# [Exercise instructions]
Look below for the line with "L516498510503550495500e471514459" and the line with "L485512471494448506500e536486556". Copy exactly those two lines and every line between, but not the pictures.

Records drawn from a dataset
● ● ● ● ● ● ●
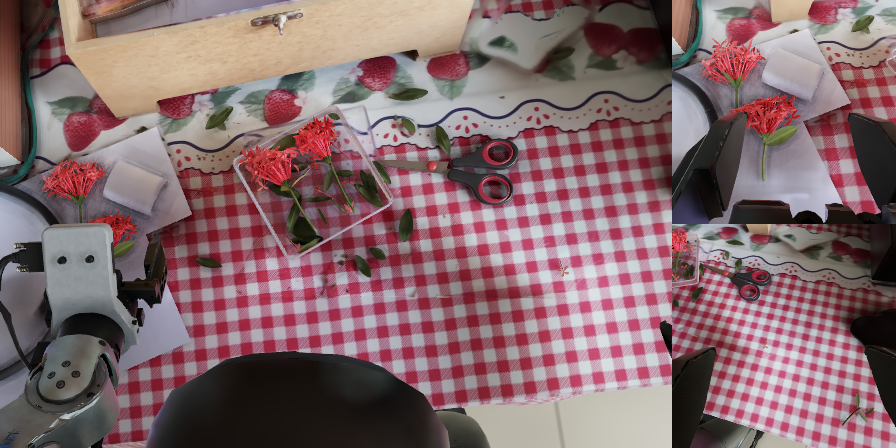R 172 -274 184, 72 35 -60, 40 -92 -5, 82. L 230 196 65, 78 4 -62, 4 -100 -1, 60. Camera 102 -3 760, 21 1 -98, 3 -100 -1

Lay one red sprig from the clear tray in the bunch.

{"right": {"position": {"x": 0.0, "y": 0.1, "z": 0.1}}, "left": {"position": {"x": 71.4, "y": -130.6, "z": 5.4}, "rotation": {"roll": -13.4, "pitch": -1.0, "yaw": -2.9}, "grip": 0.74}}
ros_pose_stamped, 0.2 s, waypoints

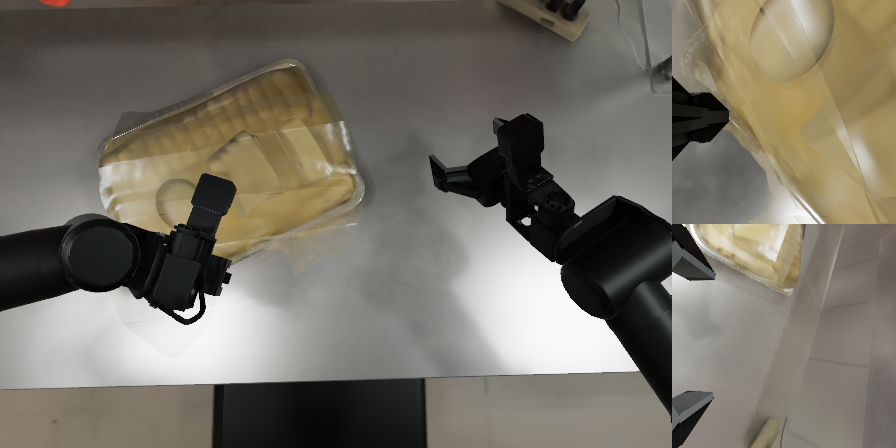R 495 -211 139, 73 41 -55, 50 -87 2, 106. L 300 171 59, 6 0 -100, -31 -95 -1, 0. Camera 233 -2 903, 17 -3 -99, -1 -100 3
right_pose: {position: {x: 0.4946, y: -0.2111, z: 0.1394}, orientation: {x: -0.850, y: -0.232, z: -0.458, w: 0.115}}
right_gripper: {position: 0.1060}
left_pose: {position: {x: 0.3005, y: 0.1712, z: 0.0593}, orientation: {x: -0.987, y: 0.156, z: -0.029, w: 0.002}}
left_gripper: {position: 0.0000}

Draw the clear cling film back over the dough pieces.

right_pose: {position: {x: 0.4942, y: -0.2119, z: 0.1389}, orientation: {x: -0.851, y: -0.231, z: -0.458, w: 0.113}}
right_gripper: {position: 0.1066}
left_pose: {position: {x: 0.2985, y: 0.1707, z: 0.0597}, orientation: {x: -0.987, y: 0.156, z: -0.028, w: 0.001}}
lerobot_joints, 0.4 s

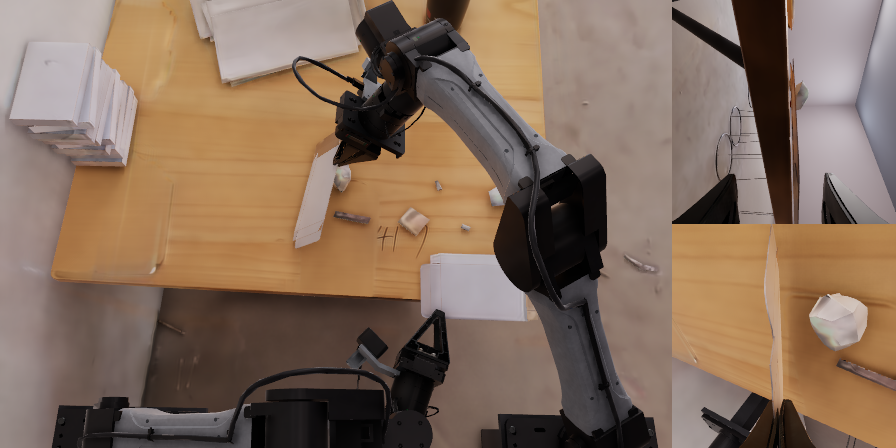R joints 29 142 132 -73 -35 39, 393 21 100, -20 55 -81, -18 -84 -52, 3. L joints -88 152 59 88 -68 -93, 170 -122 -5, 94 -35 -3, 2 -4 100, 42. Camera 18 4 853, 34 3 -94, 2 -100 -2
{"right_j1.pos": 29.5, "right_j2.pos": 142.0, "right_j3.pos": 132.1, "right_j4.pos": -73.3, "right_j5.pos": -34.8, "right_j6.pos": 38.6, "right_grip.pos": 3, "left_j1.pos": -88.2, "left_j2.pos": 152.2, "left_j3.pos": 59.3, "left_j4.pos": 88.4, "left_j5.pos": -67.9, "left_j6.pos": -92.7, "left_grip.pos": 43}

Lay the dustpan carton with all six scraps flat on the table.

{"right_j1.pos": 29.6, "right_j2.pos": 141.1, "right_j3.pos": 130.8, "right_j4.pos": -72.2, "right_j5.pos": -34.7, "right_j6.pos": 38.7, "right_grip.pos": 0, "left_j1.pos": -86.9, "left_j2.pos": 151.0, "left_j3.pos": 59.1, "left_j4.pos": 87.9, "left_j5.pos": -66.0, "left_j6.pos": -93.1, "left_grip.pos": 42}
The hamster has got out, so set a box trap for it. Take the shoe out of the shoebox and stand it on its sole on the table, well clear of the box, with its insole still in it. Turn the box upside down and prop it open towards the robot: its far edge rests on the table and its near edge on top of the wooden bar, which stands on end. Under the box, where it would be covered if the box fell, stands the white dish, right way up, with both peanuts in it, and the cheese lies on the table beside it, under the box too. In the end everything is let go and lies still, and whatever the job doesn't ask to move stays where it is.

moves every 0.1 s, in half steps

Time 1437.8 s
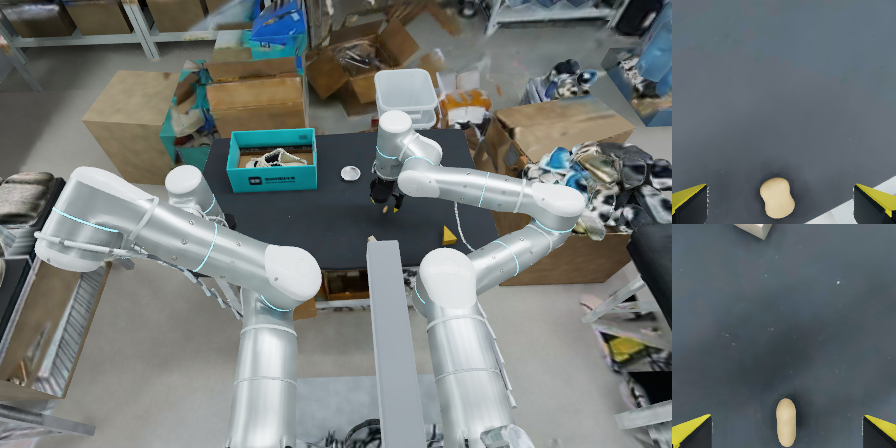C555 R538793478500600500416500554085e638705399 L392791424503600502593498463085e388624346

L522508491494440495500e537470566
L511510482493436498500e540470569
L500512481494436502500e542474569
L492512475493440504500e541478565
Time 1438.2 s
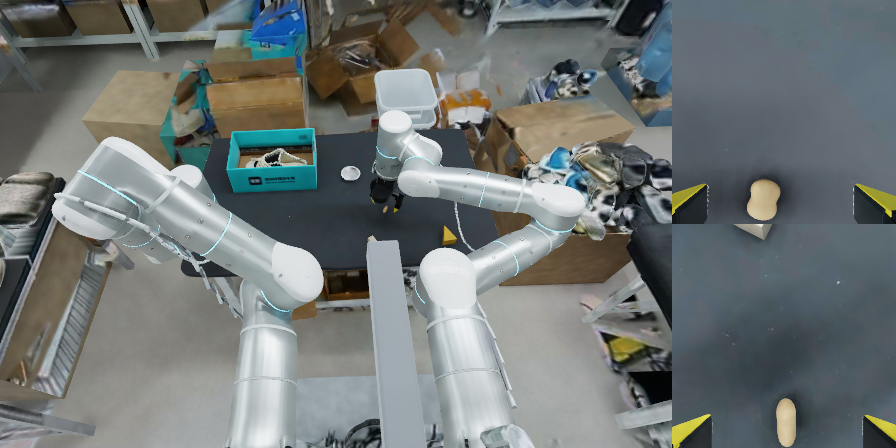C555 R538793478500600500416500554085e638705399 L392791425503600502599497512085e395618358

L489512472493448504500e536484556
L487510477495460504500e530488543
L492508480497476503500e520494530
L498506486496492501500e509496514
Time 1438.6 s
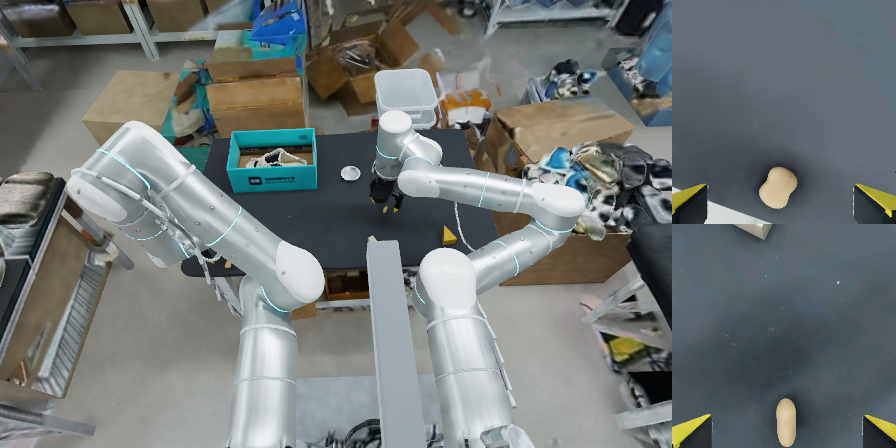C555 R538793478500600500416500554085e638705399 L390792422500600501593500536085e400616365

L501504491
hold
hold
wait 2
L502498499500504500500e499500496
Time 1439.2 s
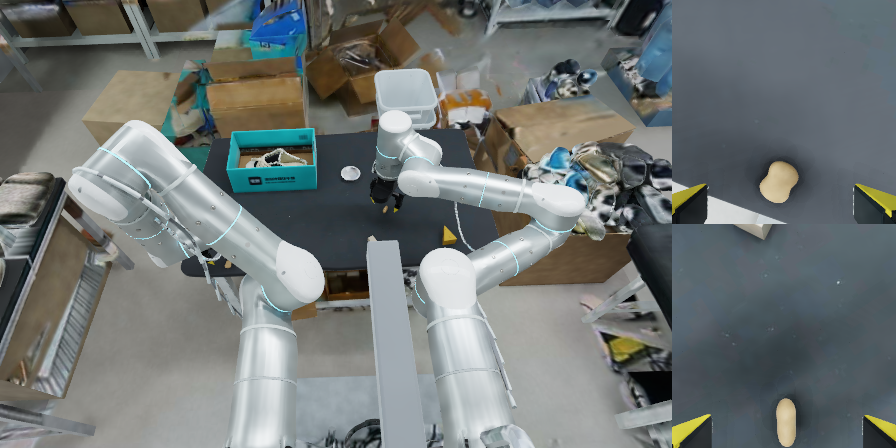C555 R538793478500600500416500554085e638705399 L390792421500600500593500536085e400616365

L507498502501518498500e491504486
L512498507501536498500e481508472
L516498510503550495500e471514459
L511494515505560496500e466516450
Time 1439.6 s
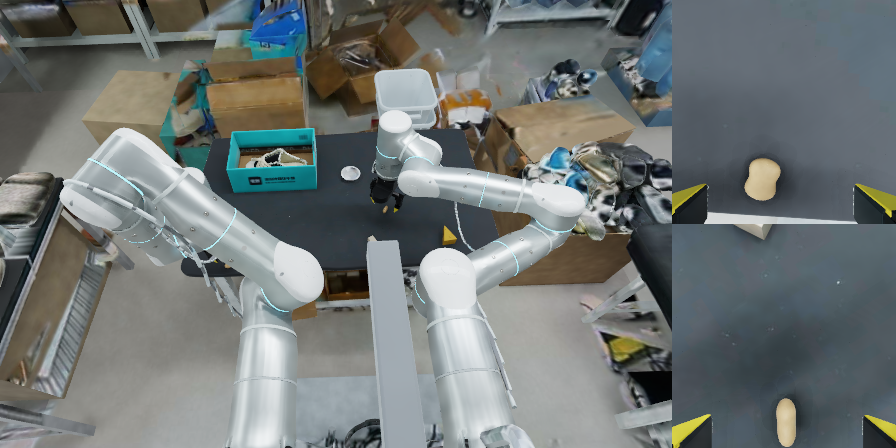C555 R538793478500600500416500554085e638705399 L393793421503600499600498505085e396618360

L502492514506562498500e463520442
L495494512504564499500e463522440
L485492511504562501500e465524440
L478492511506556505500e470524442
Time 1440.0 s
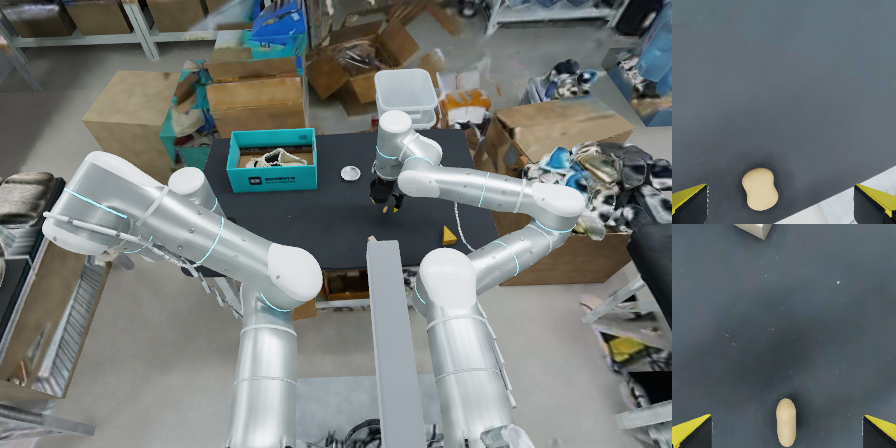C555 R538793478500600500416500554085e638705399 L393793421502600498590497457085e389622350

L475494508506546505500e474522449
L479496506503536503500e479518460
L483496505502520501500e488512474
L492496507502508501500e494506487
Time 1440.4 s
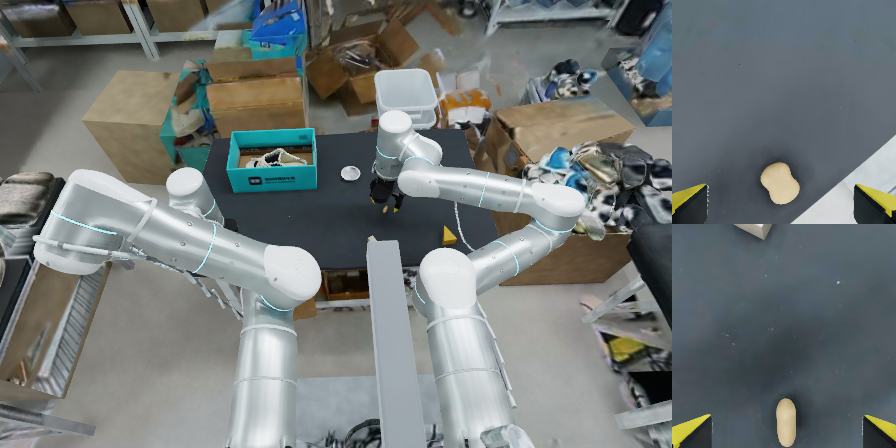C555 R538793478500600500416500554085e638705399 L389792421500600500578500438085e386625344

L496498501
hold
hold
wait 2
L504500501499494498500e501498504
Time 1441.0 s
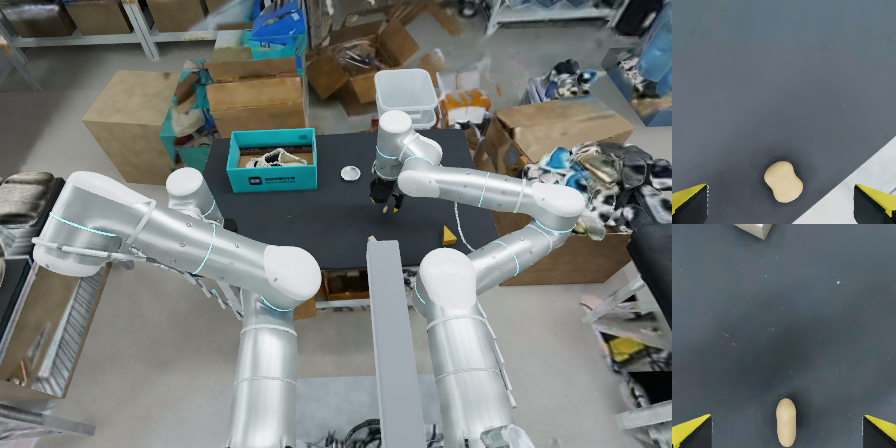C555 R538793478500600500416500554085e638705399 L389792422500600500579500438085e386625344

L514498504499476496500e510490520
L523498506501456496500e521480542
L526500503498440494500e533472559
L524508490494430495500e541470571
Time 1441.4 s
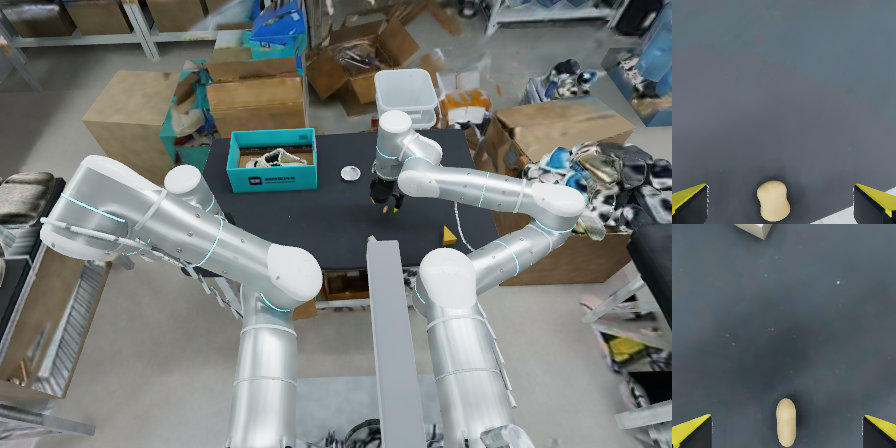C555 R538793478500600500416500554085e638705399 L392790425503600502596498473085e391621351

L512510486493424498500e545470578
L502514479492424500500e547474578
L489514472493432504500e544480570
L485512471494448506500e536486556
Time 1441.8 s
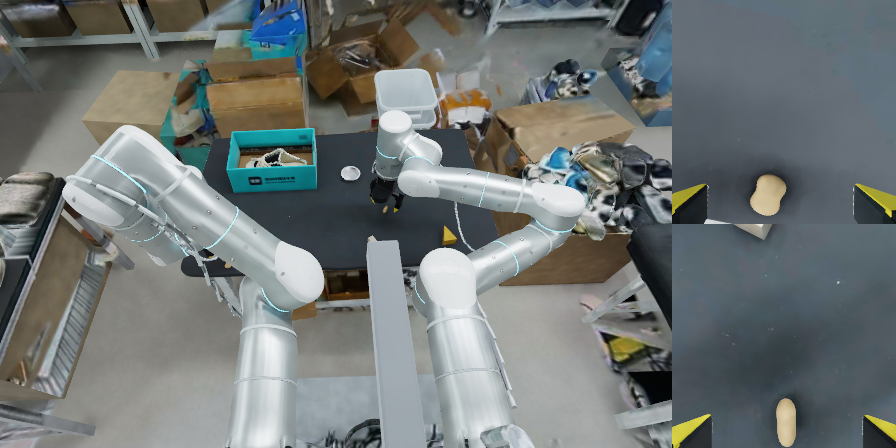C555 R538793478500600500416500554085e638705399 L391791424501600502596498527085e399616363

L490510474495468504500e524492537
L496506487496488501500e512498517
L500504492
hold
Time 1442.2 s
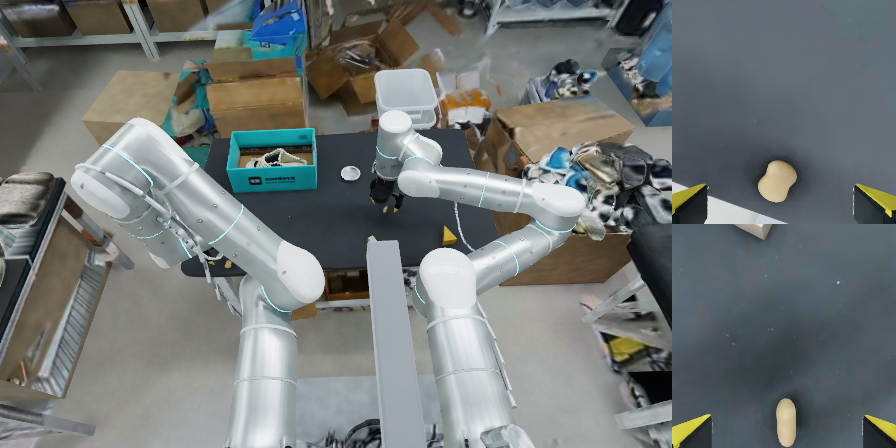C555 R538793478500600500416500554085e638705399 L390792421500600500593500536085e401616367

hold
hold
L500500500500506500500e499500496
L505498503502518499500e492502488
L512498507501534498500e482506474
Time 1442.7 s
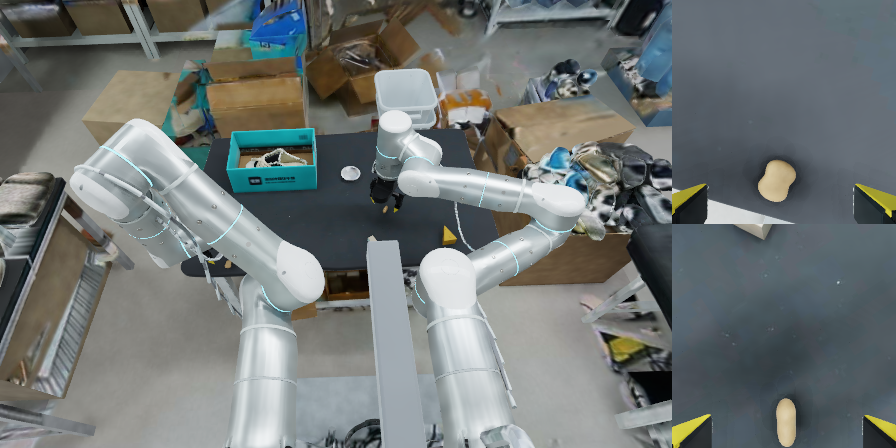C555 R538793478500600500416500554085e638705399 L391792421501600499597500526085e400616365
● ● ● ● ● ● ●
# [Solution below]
L516498510503550495500e471514459
L511494515505560496500e466516450
Time 1439.6 s
C555 R538793478500600500416500554085e638705399 L393793421503600499600498505085e396618360

L502492514506562498500e463520442
L495494512504564499500e463522440
L485492511504562501500e465524440
L478492511506556505500e470524442
Time 1440.0 s
C555 R538793478500600500416500554085e638705399 L393793421502600498590497457085e389622350

L475494508506546505500e474522449
L479496506503536503500e479518460
L483496505502520501500e488512474
L492496507502508501500e494506487
Time 1440.4 s
C555 R538793478500600500416500554085e638705399 L389792421500600500578500438085e386625344

L496498501
hold
hold
wait 2
L504500501499494498500e501498504
Time 1441.0 s
C555 R538793478500600500416500554085e638705399 L389792422500600500579500438085e386625344

L514498504499476496500e510490520
L523498506501456496500e521480542
L526500503498440494500e533472559
L524508490494430495500e541470571
Time 1441.4 s
C555 R538793478500600500416500554085e638705399 L392790425503600502596498473085e391621351

L512510486493424498500e545470578
L502514479492424500500e547474578
L489514472493432504500e544480570
L485512471494448506500e536486556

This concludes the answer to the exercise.